Could interest rates be about to rise?

by Ryan Smith08 Nov 2013

Some investors are speculating that the Federal Reserve may wind back its $85bn-per-month bond-buying program sooner than expected.

Although the program has led to record low mortgage rates, it’s also made investors jumpy. Talk during the summer of ending the stimulus in September led to rates jumping more than a full percentage point, strangling the refi boom and leading many big lenders to cut mortgage jobs.

Even though the Fed decided to hold off until stronger economic data came in, some economists are speculating that the October jobs report might be what the agency was waiting for. The economy added 204,000 jobs last month -- nearly 80,000 more than projected – and revised numbers for September and August added another 60,000. That came as a surprise to a market that expected job growth to stumble due to last month’s government shutdown.
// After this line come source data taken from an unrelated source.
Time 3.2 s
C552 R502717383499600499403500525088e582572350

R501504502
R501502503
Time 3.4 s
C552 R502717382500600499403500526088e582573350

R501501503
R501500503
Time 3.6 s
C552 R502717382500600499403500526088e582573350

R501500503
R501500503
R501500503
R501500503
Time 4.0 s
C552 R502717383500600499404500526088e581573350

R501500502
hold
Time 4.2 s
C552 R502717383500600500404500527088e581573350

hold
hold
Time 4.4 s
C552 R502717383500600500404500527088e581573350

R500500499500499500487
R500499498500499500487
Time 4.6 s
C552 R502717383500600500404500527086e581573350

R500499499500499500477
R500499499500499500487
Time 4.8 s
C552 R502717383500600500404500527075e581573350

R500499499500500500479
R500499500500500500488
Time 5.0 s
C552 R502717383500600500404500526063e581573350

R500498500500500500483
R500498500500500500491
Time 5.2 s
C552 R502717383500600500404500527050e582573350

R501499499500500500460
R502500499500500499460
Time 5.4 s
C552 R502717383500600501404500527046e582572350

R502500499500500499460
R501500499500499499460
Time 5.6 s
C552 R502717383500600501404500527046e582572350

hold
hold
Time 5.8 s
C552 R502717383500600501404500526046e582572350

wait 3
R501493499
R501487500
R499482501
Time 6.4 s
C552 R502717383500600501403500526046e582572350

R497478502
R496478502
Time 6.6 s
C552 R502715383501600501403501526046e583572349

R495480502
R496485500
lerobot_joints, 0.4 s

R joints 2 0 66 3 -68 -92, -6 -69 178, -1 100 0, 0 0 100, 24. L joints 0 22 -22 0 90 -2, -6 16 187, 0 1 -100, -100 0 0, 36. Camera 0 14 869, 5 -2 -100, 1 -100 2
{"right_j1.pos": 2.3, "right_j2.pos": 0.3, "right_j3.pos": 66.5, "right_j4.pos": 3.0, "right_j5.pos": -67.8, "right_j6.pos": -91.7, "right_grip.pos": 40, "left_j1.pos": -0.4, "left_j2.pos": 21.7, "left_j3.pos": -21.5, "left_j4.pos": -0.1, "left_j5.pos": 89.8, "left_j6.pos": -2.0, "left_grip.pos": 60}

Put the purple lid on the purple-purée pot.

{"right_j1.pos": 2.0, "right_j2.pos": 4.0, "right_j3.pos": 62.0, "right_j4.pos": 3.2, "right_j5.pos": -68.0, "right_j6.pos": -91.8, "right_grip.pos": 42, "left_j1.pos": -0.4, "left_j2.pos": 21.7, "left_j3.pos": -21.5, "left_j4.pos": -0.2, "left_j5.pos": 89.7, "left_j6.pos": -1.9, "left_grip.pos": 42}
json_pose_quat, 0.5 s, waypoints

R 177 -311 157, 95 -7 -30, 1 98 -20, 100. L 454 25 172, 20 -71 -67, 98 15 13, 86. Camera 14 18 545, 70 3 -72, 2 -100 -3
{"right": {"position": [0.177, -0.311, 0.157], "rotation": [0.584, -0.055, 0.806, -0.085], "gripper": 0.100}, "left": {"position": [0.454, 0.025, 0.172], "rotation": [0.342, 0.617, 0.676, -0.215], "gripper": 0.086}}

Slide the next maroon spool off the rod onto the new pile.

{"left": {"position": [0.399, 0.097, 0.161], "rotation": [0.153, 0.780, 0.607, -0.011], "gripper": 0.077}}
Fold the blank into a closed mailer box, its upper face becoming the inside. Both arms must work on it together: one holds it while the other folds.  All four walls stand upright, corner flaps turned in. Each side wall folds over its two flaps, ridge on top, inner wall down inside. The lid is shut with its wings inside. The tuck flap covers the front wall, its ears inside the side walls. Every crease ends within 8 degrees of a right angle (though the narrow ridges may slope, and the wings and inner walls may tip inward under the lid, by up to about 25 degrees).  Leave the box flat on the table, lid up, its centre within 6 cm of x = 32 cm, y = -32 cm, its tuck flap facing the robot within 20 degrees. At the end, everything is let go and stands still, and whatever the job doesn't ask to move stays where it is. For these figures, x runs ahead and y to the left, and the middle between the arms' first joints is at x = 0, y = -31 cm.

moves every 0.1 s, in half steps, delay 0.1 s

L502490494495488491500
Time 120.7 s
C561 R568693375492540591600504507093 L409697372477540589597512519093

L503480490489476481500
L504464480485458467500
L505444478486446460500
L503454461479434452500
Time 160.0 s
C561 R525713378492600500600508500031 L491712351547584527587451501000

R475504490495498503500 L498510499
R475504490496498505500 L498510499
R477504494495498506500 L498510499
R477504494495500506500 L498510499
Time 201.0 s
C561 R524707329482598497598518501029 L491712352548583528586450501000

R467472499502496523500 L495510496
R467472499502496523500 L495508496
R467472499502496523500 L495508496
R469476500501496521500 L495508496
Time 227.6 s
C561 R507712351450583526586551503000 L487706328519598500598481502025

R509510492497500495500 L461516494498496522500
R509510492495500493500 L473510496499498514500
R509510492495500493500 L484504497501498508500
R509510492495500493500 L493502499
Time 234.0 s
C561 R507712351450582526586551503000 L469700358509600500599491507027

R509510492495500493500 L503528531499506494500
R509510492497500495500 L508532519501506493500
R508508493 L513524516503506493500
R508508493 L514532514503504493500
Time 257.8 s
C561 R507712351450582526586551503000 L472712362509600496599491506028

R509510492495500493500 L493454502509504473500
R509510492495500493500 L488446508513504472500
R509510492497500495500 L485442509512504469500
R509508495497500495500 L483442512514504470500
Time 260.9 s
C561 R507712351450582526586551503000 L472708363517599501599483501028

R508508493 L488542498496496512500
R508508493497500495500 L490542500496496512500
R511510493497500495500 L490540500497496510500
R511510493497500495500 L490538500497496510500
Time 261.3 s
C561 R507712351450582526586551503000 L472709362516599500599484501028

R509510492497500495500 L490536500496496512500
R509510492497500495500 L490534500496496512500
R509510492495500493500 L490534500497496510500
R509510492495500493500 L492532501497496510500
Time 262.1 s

Although unemployment also grew – from September’s 7.2% to 7.3% in October – the unexpected job growth is leading some economists to predict that the Fed will feel pressure to taper its bond-buying stimulus sooner rather than later.

“Good news is now bad news (for markets),” Deutsche Bank Chief U.S. Economist Joseph LaVorgna told CNBC. “The Fed might taper sooner.”

JPMorgan economists, who had originally predicted a March taper, said the unexpected job growth could push the taper ahead to January.

“This stronger trend shifts the expected timing of the Fed taper of asset purchases to January,” they wrote. “The timing could be earlier if the labor market continues to surprise on the upside and could be later if the fiscal negotiations are drawn out.”

But Bryan McNee, vice president and senior bond analyst for MBSAuthority.com, said the Fed would probably need more data before making a decision on the taper.

“I don’t think anything is eminent, but there is some stronger data that needs to be paid attention to, and if there’s another one of these strong reports, that’ll give them more ammunition to begin tapering,” McNee told MPA. “Keep in mind, this is one report. I think we’ll need at least one more that’s as strong as this or stronger before it gives them enough to start doing it.”

There are other factors to be taken into account as well, McNee said – such as the confirmation of Janet Yellen to succeed Fed Chair Ben Bernanke and the resumption of debt ceiling negotiations in February.

“Those are some very big ifs, and they’re all not going to happen until January or February,” McNee said. “It’s too early to start jumping up and down and saying the Fed’s going to taper in January.”

 

COMMENTS

  • by Michael H | 11/8/2013 11:51:25 AM

    How many of the furloughed Gov't. workers went out anf secured other employment ? Of those, how many quit that new job (even part-time) to return back to the Gov't. work force ? As for the numbers we all know that they are cooked and be forced to tell what ever story they would like to spin.

  • by Bayview Mortgage Inc | 11/8/2013 11:54:46 AM

    These guys really don't keep up with the news. Im sure with suntrust and a few other wholesale lenders closing shop. All the lost jobs will increase the jobless claims next month. So rates will drop back down to 3.25% for a 30 year mortgage. 2 bad no one will have a job to be able to qualify for the mortgages.

  • by Matt | 11/8/2013 12:34:08 PM

    Don't forget we still have round 2 of the budget/debt ceiling battles coming up in January 2014 and the Fed probably will wait until that is resolved prior to making a decision to taper.